An die Wand gelehnt schlürfte er nachdenklich seine kühle Milch und merkte garnicht wie sich ein kleiner Schatten näherte.
"Hey Kageyama auch schon wach", fragte der kleine Zwerg und sah ihn strahlend an sodass sich seine Mundwinkel trotz seiner aufgewühlten Stimmung leicht hoben. Er war einfach süß wenn er so strahlte.
"Mhm", murmelte er ohne den Strohhalm aus dem Mund zu nehmen.

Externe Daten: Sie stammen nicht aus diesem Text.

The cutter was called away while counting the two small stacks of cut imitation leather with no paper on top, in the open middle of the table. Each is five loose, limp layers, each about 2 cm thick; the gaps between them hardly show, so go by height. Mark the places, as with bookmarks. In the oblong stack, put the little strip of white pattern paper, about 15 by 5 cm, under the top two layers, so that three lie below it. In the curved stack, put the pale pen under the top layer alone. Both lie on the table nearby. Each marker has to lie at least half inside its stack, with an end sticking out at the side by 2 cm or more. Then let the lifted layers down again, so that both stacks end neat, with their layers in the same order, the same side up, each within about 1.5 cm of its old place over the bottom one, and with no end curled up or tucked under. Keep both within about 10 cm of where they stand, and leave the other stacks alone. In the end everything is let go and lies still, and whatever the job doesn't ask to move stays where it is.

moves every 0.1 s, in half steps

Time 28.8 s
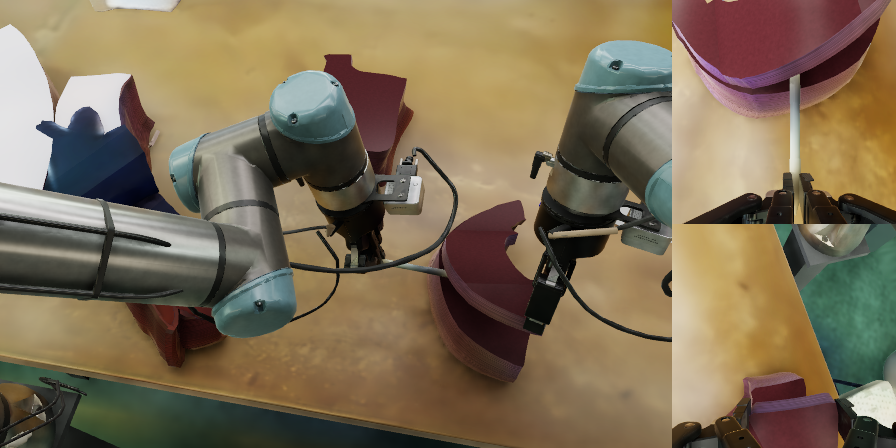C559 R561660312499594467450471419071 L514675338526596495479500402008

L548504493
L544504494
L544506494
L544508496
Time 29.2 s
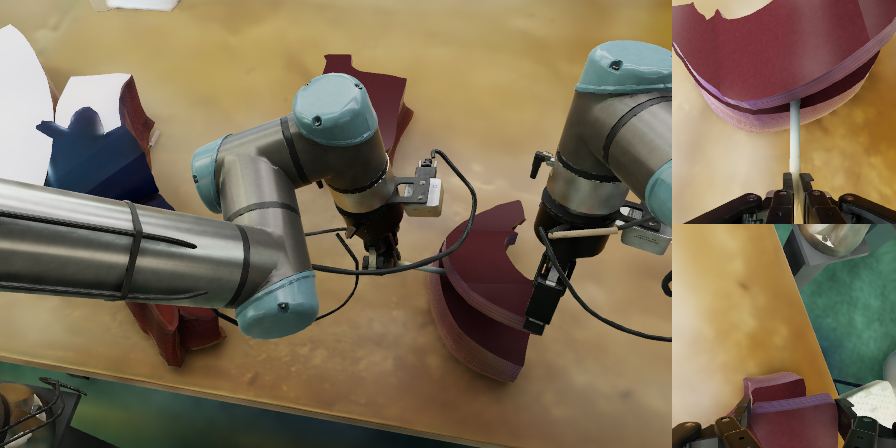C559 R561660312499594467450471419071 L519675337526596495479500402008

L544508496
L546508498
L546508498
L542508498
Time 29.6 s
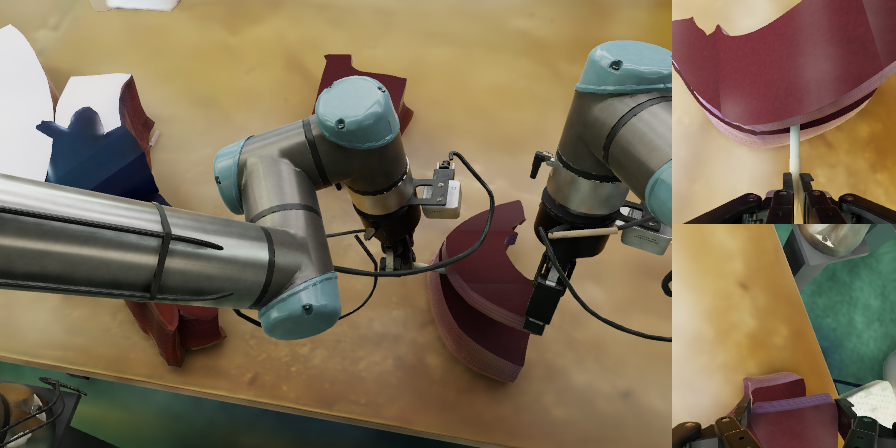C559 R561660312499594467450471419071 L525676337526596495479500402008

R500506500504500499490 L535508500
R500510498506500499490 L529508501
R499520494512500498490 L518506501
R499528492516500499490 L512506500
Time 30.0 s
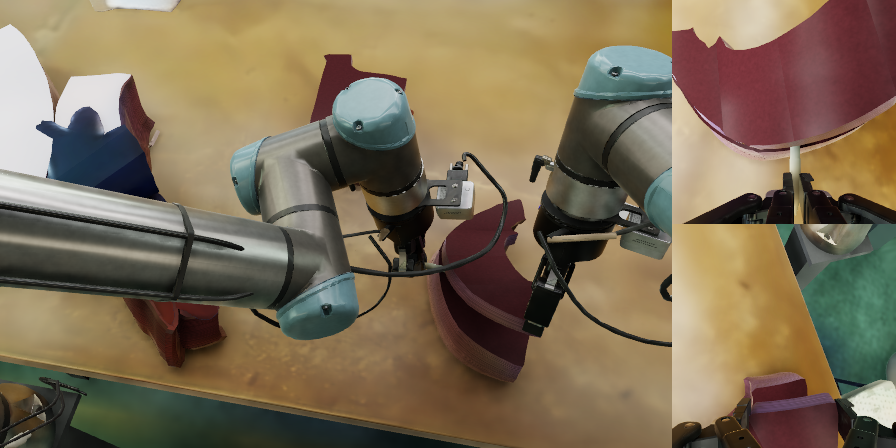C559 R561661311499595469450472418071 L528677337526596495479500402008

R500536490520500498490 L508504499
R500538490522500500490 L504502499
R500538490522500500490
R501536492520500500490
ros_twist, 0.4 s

"Wir müssen noch ein paar Stunden fahren aber ich denke vor dem Abendessen sind wir zuhause, man freu ich mich auf das Essen meiner Mama. Sie hat mir versprochen Curry mit soft boiled Eggs zu machen, das ess ich am liebsten", plapperte er darauf los und leckte sich dabei übe die Lippen. Auch Kageyama knurrte bei dieser Beschreibung der Magen, das war auch sein Leibgericht. Doch als er daran dachte das er heute wahrscheinlich entweder noch selber einkaufen musste oder sich etwas aus der Kühlung auftauen musste verzog er wieder grimmig das Gesicht. Wie gerne würde er in ein warmes Haus kommen, umsorgt werden und einfach von seiner Reise erzählen, doch dazu würde er heute nicht kommen. Etwas geknickt trank er den letzten Schluck und schmiss sein Päckchen in den nächsten Mülleimer.
"Komm, wir sollten zurück zum Bus, es geht bestimmt gleich weiter", sagte er stattdessen und zog Hinata an der Jacke Richtung Bus.
"Sag mal wann hast du deinen Eltern geschrieben das wir ankommen, ich will nicht das meine Mama zu früh da ist und auf uns warten muss", quastelte Hinata einfach weiter und lies sich bereitwillig mitziehen.
"Ich hab ihr gar nichts gesagt, weil sie nämlich beide nicht da sind", kam es fast schon verbittert aus ihm heraus. Eigentlich hatte er ihm das nicht verraten wollen, doch Hinatas Geplapper brachte ihn manchmal total aus dem Konzept so das er sofort sagte was er dachte.
"Was? Du bist allein zu Hause? Das ist ja total doof", sprudelte als dem völlig verblüfften Mittelblocker heraus und er  sah ihn etwas mitleidig an was ihn irgendwie wütend machte.
"Ist es nicht, es ist eben so. Mir macht das nichts aus", sagte er doch selbst in seinen Ohren klang das nicht halb so ehrlich wie er es beabsichtigt hatte.
"Wenn du meinst". Hinata riss sich los und ging nun neben ihm her, kurz bevor sie zum Bus kamen drehte er sich noch einmal um und mit einem warmherzigen Lächeln meinte er: "Ich werde es auch vermissen neben dir einzuschlafen du Frostbeule".
Kageyama blieb stehen während Hinata locker flockig als wenn nichts gewesen wäre sich unter die anderen mischte.
Wie konnte dieser kleine Flummi mit wenig Worten nur so viel in ihm auslösen?
Seine letzten Worte hatten ihn genau ins Herz getroffen. Er hatte irgendwie gespürt das das der wahre Grund war warum er so schlecht drauf war. Wie machte er das nur?
In ihn hineinzusehen und in ihm zu lesen wie in einem Buch, ganz ohne Worte?